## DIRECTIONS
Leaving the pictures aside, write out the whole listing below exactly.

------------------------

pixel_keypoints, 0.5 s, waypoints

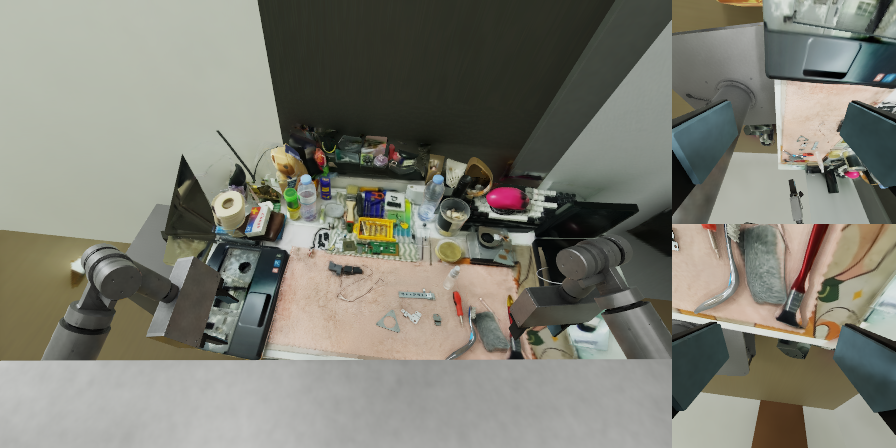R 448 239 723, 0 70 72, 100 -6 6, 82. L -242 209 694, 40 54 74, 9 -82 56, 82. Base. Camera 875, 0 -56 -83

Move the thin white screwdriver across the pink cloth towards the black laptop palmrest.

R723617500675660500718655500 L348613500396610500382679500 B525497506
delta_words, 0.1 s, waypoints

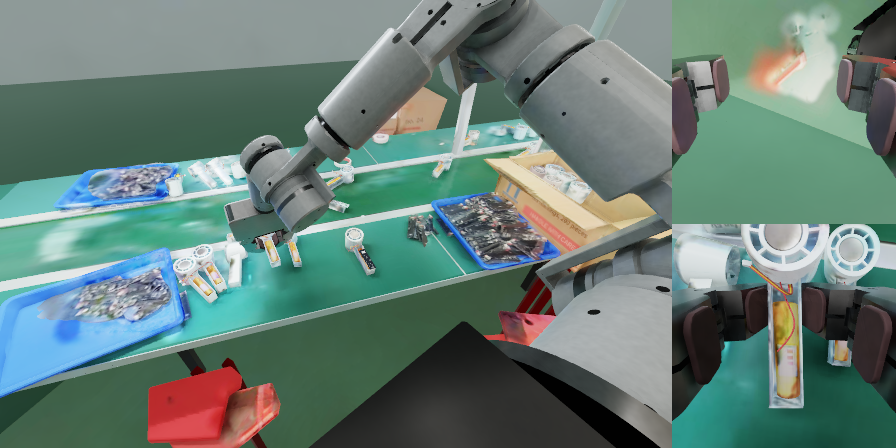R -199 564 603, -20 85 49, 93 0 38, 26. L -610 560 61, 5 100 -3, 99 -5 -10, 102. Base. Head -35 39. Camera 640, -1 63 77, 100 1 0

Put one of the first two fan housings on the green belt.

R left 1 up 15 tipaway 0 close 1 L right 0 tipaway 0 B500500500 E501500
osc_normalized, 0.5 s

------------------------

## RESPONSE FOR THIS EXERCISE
pixel_keypoints, 0.5 s, waypoints

R 448 239 723, 0 70 72, 100 -6 6, 82. L -242 209 694, 40 54 74, 9 -82 56, 82. Base. Camera 875, 0 -56 -83

Move the thin white screwdriver across the pink cloth towards the black laptop palmrest.

R723617500675660500718655500 L348613500396610500382679500 B525497506
delta_words, 0.1 s, waypoints

R -199 564 603, -20 85 49, 93 0 38, 26. L -610 560 61, 5 100 -3, 99 -5 -10, 102. Base. Head -35 39. Camera 640, -1 63 77, 100 1 0

Put one of the first two fan housings on the green belt.

R left 1 up 15 tipaway 0 close 1 L right 0 tipaway 0 B500500500 E501500
osc_normalized, 0.5 s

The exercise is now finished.